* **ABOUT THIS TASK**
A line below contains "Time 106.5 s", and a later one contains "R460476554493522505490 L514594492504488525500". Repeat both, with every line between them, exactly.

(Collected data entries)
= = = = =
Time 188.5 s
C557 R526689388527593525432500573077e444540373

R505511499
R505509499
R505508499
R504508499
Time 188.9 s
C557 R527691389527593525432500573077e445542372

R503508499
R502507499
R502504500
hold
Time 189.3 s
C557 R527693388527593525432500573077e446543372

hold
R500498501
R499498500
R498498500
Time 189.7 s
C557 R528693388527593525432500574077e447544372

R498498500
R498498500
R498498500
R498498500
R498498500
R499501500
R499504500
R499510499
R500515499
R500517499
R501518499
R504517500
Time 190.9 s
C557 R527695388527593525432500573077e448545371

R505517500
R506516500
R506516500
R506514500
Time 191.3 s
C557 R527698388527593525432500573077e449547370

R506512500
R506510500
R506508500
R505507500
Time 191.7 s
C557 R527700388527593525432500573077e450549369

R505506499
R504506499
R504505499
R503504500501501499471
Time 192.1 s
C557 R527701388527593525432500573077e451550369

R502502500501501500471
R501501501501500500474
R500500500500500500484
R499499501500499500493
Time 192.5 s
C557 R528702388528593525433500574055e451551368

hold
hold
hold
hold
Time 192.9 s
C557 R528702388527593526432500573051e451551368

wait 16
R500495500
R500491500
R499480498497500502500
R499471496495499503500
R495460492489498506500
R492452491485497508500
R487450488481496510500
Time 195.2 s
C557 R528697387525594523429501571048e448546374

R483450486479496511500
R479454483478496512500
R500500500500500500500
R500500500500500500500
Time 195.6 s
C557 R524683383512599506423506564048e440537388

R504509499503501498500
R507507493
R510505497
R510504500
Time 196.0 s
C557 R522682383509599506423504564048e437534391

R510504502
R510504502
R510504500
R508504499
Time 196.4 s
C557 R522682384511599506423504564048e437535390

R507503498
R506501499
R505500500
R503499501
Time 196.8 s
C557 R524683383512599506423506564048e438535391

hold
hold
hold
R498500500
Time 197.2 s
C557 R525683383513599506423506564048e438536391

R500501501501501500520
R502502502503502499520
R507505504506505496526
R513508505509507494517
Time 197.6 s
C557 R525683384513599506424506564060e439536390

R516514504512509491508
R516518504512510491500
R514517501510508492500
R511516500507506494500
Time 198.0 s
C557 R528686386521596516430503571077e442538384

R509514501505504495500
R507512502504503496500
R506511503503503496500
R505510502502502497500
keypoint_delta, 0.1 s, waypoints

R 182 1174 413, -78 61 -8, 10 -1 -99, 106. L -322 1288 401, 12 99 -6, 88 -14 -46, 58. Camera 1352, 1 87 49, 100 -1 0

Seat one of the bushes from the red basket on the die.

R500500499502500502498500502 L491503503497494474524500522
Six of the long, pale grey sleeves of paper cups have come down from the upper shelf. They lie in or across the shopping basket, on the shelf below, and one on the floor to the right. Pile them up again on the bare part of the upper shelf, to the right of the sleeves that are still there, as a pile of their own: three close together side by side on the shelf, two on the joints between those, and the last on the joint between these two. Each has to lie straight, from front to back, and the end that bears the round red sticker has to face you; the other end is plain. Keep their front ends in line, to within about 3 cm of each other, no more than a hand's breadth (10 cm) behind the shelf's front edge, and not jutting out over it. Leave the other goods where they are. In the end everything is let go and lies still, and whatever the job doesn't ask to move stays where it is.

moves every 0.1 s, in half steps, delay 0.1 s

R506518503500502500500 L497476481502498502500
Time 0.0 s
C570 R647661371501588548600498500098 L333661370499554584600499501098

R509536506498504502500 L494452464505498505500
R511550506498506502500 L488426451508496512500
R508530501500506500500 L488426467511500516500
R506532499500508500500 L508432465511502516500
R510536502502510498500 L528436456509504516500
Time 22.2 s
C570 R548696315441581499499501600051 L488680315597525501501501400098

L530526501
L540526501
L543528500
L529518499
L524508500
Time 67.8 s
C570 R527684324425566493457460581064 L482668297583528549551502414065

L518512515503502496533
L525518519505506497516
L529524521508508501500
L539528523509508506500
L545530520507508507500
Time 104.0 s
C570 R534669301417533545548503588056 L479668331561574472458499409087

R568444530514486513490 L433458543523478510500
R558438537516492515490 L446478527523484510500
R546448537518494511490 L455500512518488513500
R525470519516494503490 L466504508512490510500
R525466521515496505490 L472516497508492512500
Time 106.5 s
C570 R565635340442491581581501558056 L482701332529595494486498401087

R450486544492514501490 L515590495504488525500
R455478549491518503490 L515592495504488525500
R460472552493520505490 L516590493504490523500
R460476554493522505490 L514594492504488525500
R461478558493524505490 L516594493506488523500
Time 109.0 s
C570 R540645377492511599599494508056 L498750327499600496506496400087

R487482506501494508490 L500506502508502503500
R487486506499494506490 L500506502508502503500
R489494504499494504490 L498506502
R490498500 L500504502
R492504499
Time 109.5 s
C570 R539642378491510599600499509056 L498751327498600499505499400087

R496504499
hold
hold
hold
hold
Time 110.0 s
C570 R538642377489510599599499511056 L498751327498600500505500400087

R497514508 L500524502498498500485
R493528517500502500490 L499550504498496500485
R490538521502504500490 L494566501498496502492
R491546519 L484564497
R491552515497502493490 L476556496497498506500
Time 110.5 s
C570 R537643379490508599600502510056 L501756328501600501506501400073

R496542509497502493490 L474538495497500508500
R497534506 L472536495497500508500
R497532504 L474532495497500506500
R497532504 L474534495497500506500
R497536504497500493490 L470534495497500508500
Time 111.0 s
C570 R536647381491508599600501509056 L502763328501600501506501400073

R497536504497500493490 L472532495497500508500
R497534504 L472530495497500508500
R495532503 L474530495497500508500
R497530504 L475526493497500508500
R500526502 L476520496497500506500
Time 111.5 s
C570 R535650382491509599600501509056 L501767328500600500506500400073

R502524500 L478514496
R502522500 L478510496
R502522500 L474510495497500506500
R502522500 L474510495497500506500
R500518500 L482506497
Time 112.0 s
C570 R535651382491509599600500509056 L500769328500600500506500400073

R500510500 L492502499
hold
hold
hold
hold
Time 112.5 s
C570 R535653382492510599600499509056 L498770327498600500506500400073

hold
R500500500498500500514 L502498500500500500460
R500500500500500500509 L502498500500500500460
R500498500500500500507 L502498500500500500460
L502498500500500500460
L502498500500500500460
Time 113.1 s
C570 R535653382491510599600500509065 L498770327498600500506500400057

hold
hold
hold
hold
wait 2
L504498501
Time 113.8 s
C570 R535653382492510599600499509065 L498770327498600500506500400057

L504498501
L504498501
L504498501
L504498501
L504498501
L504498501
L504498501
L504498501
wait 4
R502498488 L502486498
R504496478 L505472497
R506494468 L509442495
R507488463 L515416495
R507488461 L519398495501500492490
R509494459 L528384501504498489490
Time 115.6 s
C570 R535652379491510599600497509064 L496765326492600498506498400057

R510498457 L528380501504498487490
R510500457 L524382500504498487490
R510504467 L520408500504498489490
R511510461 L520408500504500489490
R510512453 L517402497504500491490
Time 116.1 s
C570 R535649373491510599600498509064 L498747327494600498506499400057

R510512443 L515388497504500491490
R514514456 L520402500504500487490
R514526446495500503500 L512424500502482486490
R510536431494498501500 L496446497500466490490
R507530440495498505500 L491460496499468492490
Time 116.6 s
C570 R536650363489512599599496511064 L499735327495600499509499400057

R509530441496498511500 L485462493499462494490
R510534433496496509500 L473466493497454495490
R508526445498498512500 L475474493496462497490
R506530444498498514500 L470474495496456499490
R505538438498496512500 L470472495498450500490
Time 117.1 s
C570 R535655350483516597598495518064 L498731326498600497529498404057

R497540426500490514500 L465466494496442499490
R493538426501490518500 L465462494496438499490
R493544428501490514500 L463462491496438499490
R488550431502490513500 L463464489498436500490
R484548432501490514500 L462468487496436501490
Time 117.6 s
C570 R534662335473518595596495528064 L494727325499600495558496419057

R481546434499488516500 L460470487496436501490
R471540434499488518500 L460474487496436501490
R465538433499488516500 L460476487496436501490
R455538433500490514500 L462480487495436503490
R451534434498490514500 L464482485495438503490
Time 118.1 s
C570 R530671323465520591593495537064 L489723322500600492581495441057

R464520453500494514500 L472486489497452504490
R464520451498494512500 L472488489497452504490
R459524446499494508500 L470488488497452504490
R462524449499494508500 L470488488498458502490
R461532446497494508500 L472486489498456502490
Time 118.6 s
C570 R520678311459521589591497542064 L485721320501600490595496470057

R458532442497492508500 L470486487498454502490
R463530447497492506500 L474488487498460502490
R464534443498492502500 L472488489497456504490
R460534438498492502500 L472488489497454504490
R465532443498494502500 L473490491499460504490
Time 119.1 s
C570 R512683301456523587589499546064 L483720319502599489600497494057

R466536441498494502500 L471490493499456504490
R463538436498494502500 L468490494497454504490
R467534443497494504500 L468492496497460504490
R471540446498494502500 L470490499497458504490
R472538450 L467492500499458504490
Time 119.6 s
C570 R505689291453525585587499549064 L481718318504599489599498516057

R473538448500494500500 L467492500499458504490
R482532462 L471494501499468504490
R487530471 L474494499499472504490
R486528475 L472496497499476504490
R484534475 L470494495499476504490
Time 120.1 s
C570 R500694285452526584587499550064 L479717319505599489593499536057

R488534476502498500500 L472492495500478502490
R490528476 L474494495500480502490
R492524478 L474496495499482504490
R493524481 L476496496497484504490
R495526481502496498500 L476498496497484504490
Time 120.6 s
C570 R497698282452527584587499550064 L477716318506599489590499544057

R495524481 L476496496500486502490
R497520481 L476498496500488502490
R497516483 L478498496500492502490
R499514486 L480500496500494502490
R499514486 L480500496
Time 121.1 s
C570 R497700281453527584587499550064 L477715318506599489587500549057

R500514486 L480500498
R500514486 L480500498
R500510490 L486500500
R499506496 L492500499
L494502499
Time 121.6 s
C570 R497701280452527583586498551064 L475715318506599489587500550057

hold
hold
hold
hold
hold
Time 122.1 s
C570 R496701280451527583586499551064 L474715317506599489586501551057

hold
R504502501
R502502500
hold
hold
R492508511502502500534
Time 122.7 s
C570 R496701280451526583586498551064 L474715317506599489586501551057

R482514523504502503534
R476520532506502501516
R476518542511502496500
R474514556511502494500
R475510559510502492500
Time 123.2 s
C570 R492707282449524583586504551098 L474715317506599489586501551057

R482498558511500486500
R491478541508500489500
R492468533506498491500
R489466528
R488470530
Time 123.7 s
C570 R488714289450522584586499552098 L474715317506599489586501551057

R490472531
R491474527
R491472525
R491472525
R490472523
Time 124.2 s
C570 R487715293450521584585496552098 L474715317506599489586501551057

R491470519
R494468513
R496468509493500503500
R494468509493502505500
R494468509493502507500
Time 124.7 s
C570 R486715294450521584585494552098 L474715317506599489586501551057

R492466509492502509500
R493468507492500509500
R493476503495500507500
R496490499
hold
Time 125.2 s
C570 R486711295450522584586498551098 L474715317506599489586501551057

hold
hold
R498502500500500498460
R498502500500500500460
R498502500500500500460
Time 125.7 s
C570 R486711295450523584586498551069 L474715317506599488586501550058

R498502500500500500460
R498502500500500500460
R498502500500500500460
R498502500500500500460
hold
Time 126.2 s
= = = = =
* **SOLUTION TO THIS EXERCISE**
Time 106.5 s
C570 R565635340442491581581501558056 L482701332529595494486498401087

R450486544492514501490 L515590495504488525500
R455478549491518503490 L515592495504488525500
R460472552493520505490 L516590493504490523500
R460476554493522505490 L514594492504488525500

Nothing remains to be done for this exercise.